For objective 1 of the study, a state-wide quantitative survey was conducted. A required sample size of n = 384 was calculated for 5% precision at 95% confidence level and an additional 10% was added to account for non-response. Systematic random sampling was done to select a representative sample of MAS from the complete list of the 3700 MAS existing in Chhattisgarh, covering all 20 cities under NUHM. The actual survey was able to cover 401 MAS across the state. The survey tool included questions related to the domains of healthcare, food security and nutrition, gender-based violence, sanitation, drinking water and social environment (substance abuse-related problems in the locality). For each MAS covered in the sample, questions were posed to either the chairperson or treasurer. Where both the office bearers were not available to respond, one of the remaining members of MAS acted as the respondent.
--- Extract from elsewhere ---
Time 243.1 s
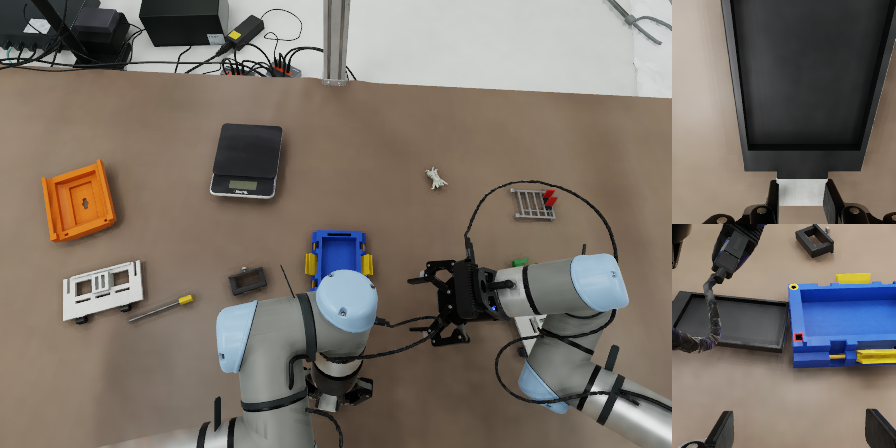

For the remaining objectives (2 to 5), qualitative data was collected in 3 cities. To ensure an adequate sample, the principle of saturation was followed [40]. 20 Focus Group Discussions (FGDs) were conducted with MAS across three cities in which a total of 159 members participated. For each discussion, the dialogue continued until MAS members had nothing left to share with their fellow members and the facilitator. This was continued until no new information, and insights were coming out of the discussions. Five FGDs were also carried out with members of communities in which MAS worked (34 participants). The same stopping criterion was followed to meet data saturation. In-depth interviews were conducted with 5 Mitanin Trainers, 3 nurses, 2 doctors working in primary health centres and 2 NUHM officers to understand the perspectives of the stakeholders from NUHM.

Ethics approval

for the study was obtained from the Institutional Ethics Committee of the State Health Resource Centre, Chhattisgarh. All the participants were informed about the purpose of the study and informed consent was obtained from the participants.

Data analysis

Quantitative data was analysed descriptively and confidence intervals (CI) were reported at 95% for the key indicators. Qualitative data, including focus groups and in-depth interviews, were analysed using the CMOC framework as a guide for analysis [41]. The CMOC framework underpinned the iterative process of reflection and adaptation, and analysis of data to identify relations between contexts, mechanisms of change, and outcomes under five broad themes and sub-themes under each theme [31]. The following themes were included: action strategies used by MAS, factors facilitating the action, barriers faced by MAS and the sources of motivation of MAS members.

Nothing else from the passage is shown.